The high population density of the West Bank and Gaza reflects the high proportion of refugees from pre-1967 Israel and their descendants.

The Israeli Jewish population is also about 5 million ― about half a million live in the West Bank settlements with exactly the same citizenship rights as other Jewish Israelis.

In the West Bank, during the years of the peace process, the rate of Israeli land annexation, settlement building and demolition and expropriation of Palestinian houses increased.

This has been particularly the case in East Jerusalem. Israel has made it clear it is not willing to relinquish control of any of Jerusalem, the municipal boundaries of which have been expanded to include several West Bank villages.

Israel could create these “facts on the ground” because it is a nuclear-armed power that receives US$4 billion annual US military aid while its adversary is a subjected population.

A peace process premised on treating the two as equal parties in a conflict was always less about creating a solution than creating an illusion. Unfortunately, the UN initiative does not challenge this illusion.

Gaza blogger Sameeha Elwan, writing in a September 8 Electronic Intifada article, pointed out: “Less than half the Palestinian population live in the occupied Gaza Strip and the West Bank, the territories to be declared as the Palestinian state.

“What will happen to the other millions who live outside this territory?”

She said it was not even representative of Palestinians living in the West Bank and Gaza. “The last democratic elections for the PA took place more than five years ago. The refusal by the US and Europe to respect the results of that election has led to the severe fragmentation of both Gaza and the West Bank, leaving Palestinians with two governments, neither of which is representative of the total interests and will of the Palestinian people.”

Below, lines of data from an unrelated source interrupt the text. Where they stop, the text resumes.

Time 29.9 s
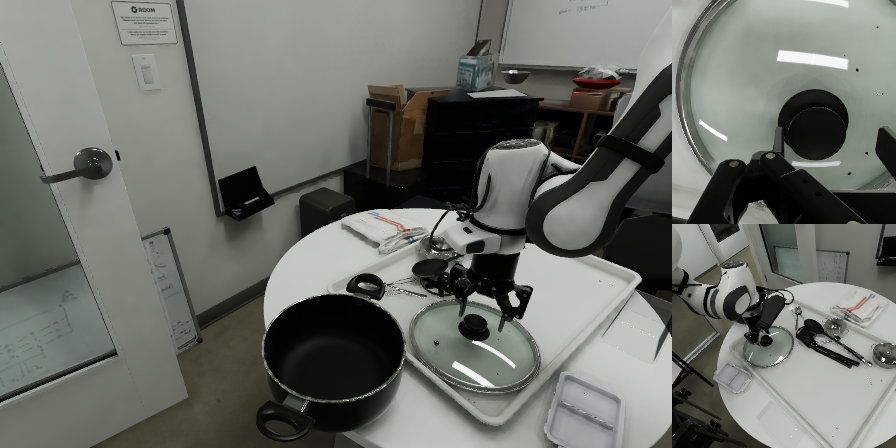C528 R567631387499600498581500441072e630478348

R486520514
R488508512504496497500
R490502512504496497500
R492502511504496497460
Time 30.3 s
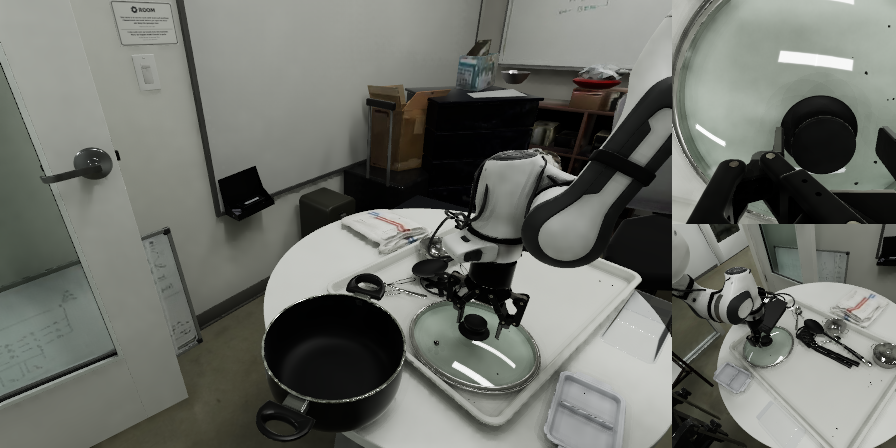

The Western dismissal of Abbas’ statehood bid showed the same undisguised pro-Israel bias that characterised the international mediators role during the Oslo peace process. But in the region, the Palestinians have become less isolated.

Israel’s diplomatic relations are in crisis with what were its two most significant allies in the region until recently.

On September 2, Turkish foreign minister Ahmet Davutoglu announced the expulsion of the Israeli ambassador and the suspension of all military ties.

This was in response to Israel’s refusal to apologise over the Mavi Marmara incident in May last year. Israeli troops shot dead nine unarmed activists in international waters who were trying to break Israel’s blockade of Gaza.

On September 9, Egyptian diplomatic relations with Israel were effectively broken, not by the government, but by the people.

Protesters tore down the wall protecting the Israeli embassy and stormed the building, removing embassy files. Israel's ambassador and diplomatic staff fled Egypt by plane.

Protesters were enraged by Israel's killing of three Egyptian border guards, and the refusal of the Egyptian government to expel Israel's ambassador in response.

Since the 1979 Camp David Treaty, Egypt has been Israel’s closest regional ally.

The leaked “Palestine Papers” published by Al Jazeera in January, as well as documents published by WikiLeaks, showed former Egyptian dictator Hosni Mubarak and his secret police chief Omar Suleiman played key roles in conspiring with Israel and the West in using the peace process to thwart Palestinian national aspirations.

However, this collaboration contrasted with the pro-Palestinian sympathies of the Egyptian people. That made the mass uprising that toppled Mubarak and Suleiman this year a dangerous development for Israel.

The military government has maintained Mubarak’s pro-Israel stance, but has proved less able to contain popular feeling.

Popular feeling boiled over on August 18 when Israel killed the border guards.

During Mubarak’s rule, 23 border guards were killed by Israel with no consequences.

This time, the mass protests and embassy storming forced the evacuation of all 86 Israeli staff.

As the Ramallah-based PA seeks to save the discredited Oslo process through a diplomatic manoeuvre at the UN, the Egyptian people have taken matters into their own hands. They have helped reveal Israel's isolation in a region whose people are waking up.